With the rising of the sun, the Somalis decided to call it a night. But it was not a regular day that was dawning. The town had closed its exits. Tanks, armoured vehicles and Jeeps with high-calibre machine guns had sealed off the south end of the town while soldiers in war gear flushed the enemy out of their hiding places, killing them mercilessly. By noon, the enemy within the city limits had been exterminated, but the soldiers were still furious. They rounded up the few remaining residents of the Muslim half of the city, lined them up against a wall and shot them dead.
Still thirsty for blood, the soldiers turned to the Christian part of town, looking for Somalis who had long since forgotten what they were. They found them. The soldiers took each one from his home, herding them all towards the police station. The Somalis were irritated that the soldiers should handle them so roughly, but were confident that, once taken to court, they would be exonerated of any charges that might be brought against them.

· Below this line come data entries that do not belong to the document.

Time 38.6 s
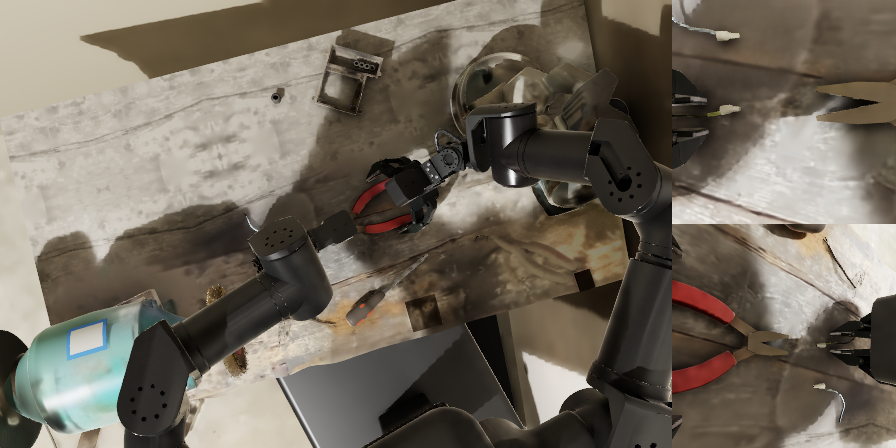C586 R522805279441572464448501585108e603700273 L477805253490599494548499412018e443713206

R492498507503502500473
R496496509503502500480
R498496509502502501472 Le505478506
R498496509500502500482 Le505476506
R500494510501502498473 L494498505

They hadn’t seen or heard about what had happened in the other part of town.
With each step they took, each inscrutable crowd they passed, each mournful face that peered towards them from the street, the prisoners became more and more certain that this was not just a case of mistaken identity. They never knew what awaited them. As they turned the last corner to the police station, they found a clue to their fate lying on the street, wrapped in red-tattered rags. The prisoners panicked, trembled. They turned to every civilian they saw, pleading that someone vouch for their innocence. “Ato Abraha, you know who I am—please tell these people that I am not a rebel. Aster, I attended your wedding; please vouch for me! Save my life,” they cried. But few dared to intervene. The soldiers had already defied their commanding officers, the gods and their consciences, and no one could stop them now. The last Somalis in the city were lined up against the wall and savagely murdered.
A MOVING TALE
THE FOOD had run out. The city of Jijiga slid to the brink of famine. The government decided to help. It announced, over national radio, that we should eat twice a day. People wondered where they could get the second meal.

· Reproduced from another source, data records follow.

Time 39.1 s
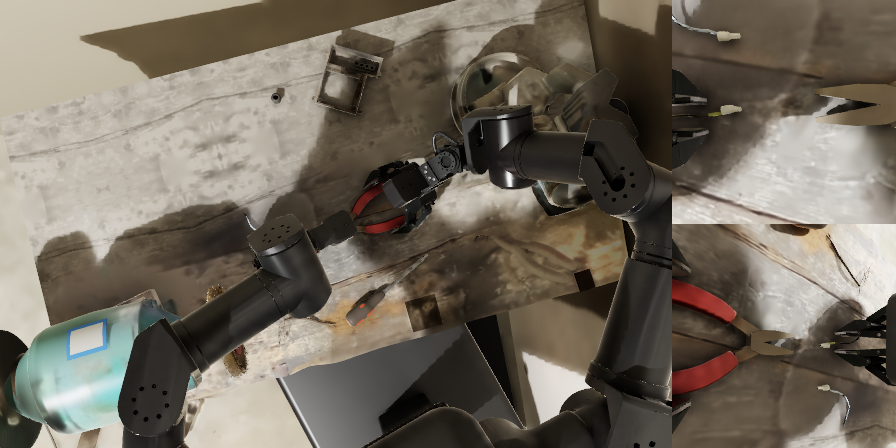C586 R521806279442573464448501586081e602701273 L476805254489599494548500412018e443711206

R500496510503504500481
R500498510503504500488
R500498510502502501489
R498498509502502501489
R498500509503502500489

Earlier, Mam had consulted the Adbar. She had seen the future written in the aromatic plumes of smoke rising from the ood and incense: the enemy would come riding a six-legged horse, chasing us from our homes and killing many of us. “Go out and purchase any canned food you can find,” she told me. “Don’t worry how much it costs.” I purchased as many tins of sardines, beans, corn and pineapples and boxes of biscuits as I could find. Mam emptied the wardrobe, put the packaged food in it, padlocked the door and hid the key in her bosom, tied to the end of her handkerchief.
The school was still open, and so was every government office. Life went on, undeterred by the chaotic drama unfolding around us. I was writing the university entrance exam when the turmoil reached its climax. Huge cargo planes flew in and out of town every few minutes bringing in militiamen and armaments, then airlifting out the wounded and sick. Fighter planes flew in squadrons, one after another, brushing over the roof. Bombers followed their lead. The building shook with the noise of their engines; the Earth let out a tortured cry when the bombers unloaded the curse of napalm on her; but victory was elusive. The war had already been lost on the ground.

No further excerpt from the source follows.